5. Is there a lactation consult on staff? Many hospitals utilize lactation consultants that visit the hospital only on certain days of the week. Due to the typically short length of post-partum hospitalization, it is possible in such a hospital to miss the opportunity to meet with a lactation consultant to discuss your breastfeeding concerns.
6. Who is allowed to be with you during labor and delivery? All hospitals control the amount of people in the room with you during delivery to some extent, but some hospitals are far more strict in this respect. If it is important to you to have your new baby’s older siblings present for his or her birth, be sure to clarify that that is a possibility beforehand.
7. What policies are in place regarding the room facilities? While some hospitals allow their mommies to both labor and deliver in the same room, others will ask that you move to a separate room for the actual delivery of your child. This can be very disruptive both to you and your labor support team. Also, many hospitals are now offering private postpartum rooms, but they do not all guarantee that a private room will be available. Finally, if it is important to you that your husband and/or your baby be allowed to stay in the room with you over night, be sure to ask your hospital about that possibility prior to your arrival.
8. What is the hospital’s visitation policy? Some maternity wards do not allow young children to visit their mothers and new siblings. Be sure to check for specific age restrictions in your hospital’s visitation policy.
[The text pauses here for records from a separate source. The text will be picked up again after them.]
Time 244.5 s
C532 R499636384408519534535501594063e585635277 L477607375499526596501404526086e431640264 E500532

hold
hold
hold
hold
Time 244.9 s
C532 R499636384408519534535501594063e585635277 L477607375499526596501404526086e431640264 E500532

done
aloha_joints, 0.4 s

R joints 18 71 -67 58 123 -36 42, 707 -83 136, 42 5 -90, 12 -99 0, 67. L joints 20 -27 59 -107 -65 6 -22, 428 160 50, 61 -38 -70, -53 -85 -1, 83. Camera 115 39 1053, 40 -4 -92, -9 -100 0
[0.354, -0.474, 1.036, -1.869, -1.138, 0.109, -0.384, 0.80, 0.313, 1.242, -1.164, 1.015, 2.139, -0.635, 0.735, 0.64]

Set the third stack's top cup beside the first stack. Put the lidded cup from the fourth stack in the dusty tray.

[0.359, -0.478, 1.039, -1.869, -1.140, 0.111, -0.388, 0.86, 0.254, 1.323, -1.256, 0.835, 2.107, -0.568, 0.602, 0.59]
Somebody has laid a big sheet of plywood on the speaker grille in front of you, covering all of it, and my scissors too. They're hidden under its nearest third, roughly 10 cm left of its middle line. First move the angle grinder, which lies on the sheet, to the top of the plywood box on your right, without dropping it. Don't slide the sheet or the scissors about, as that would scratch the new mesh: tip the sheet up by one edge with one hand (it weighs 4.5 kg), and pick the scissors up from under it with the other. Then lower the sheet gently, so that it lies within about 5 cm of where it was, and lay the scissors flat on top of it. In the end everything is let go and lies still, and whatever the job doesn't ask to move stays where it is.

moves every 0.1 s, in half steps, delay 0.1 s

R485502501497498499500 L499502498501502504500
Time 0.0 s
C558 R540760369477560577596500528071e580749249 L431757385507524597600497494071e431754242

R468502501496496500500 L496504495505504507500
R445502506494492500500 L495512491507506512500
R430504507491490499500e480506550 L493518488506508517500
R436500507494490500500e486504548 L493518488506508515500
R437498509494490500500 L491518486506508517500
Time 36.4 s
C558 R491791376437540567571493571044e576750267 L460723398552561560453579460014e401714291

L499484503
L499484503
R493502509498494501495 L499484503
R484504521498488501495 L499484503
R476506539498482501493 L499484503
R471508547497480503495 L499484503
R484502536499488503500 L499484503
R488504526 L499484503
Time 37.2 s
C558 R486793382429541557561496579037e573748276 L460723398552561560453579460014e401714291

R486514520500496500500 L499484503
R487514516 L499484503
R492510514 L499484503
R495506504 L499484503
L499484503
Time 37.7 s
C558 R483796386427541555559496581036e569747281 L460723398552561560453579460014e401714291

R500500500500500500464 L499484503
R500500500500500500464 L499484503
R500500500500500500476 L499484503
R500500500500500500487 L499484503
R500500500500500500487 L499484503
9. Does the hospital have rules regarding fetal monitoring? Again, due to the increase in obstetrics lawsuits, some hospitals are now requiring fetal monitoring throughout the duration of labor and delivery, thus inhibiting your movement.
10. How many women share one labor nurse? Your delivering doctor may not arrive to your labor and delivery suite until shortly before your little one makes his debut to the world. Your nurse will be your one constant during this journey, and it will become very important to you very quickly if you find that you are sharing her with many other laboring moms-to-be.
11. Last, but certainly not least – does the hospital employ a round-the-clock anesthesiologist for their maternity center? When you hit six centimeters and want the epidural ten minutes ago, you’ll be happy you asked.